Book Review: Eden: Crusade

What allows an audience to relate to a protagonist?

This, for me, was the central question raised by Tony Monchinski’s new zombie novel Eden: Crusade ($14.95, Permuted Press).

Many zombie novels (and horror/adventure tales) operate on the mechanism of creating likable characters and putting them into danger.  (The more elaborate and interesting the danger, the better!)  But it’s important that, as readers, we give a damn about the protagonist.  If he/she might get eaten by a zombie, we need to be invested in him/her.  There needs to be a reason why we don’t want that to happen. 

And yet Bear, the protagonist who must navigate the harrowing zombie apocalypse wasteland of Eden: Crusade, is not presented as “likable” in the traditional sense.  His foibles and neuroses are nonexistent.  His metaphysical doubts are unknown to us.  Instead, Bear is hewn from the rock of our most ancient narrative traditions.  To find a similar protagonist, one must go back centuries to the Volsungasaga, Le Morte d’Arthur, or, indeed, to Beowulf itself.  Like Sigurd or Beowulf, Bear endears himself to the reader only through his actions.  He is not witty.  We don’t like him for his personality.  He does not have failings or amusing traits to which we can relate.  Instead, Bear is a force to be reckoned with.  No more and no less.  He is resistance incarnate.  His implacable determination to survive (and kill zombies) is his defining feature.

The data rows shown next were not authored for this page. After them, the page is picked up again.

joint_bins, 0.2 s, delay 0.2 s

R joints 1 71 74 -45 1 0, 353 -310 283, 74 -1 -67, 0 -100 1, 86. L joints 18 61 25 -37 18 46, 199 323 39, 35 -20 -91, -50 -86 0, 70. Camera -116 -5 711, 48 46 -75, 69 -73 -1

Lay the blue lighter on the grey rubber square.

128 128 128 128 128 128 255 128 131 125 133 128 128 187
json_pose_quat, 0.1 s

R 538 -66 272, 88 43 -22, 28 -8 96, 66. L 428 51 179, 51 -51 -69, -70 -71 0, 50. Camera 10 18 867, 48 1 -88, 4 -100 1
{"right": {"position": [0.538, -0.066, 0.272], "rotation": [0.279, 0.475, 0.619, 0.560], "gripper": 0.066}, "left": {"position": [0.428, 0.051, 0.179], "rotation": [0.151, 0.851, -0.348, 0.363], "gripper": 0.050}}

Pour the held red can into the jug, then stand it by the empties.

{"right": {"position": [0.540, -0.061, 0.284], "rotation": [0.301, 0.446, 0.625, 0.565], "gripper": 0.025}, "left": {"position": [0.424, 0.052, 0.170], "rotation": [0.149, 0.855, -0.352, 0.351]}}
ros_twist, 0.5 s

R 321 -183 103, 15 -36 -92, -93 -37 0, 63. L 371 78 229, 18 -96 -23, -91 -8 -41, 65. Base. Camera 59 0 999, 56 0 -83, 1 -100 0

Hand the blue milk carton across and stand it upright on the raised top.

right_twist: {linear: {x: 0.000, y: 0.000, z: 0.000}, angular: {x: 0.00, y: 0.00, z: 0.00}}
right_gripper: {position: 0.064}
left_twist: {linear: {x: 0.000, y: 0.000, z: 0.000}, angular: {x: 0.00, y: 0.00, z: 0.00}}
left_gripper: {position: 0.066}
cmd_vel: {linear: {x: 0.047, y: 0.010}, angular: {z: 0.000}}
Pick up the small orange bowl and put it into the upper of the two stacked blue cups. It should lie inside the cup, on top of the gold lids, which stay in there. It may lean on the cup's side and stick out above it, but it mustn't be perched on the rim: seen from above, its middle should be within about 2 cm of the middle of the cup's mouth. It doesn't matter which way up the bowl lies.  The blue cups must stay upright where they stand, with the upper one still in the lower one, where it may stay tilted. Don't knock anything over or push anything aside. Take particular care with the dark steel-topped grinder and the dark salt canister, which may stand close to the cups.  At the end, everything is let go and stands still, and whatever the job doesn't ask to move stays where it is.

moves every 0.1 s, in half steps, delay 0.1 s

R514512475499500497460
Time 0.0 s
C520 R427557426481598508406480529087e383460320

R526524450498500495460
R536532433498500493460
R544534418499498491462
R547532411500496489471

I am, perhaps, also moved to invoke ancient sagas because of Eden: Crusade’s propensity for elevated, archaic, and hyperspecific language relating to weapons and armor.  For example, on the book’s first page alone–as Monchinski limns the physical form of his protagonist–we encounter “brume,” “aventail,” “atavism,” and “bymie.”  (I had to stop and look up all but one of those.  [I’ll let you guess which one.])  Whether or not dipping into the antedeluvian lexicon makes this zombie novel more enjoyable may be an open matter, but any reader should be ready for it if they buy this book.  The narrative style is certainly distinctive.

In conclusion, Eden: Crusade is not the story of what Bear was like.  Rather, it is the story of what Bear did.  And if you are a fan of apocalyptic zombie survival novels– with well-wrought and plentiful zombie killings– you are likely to find that what Bear did is right up your alley. 

And, who knows, you may even find yourself relating to him a little by the end of it.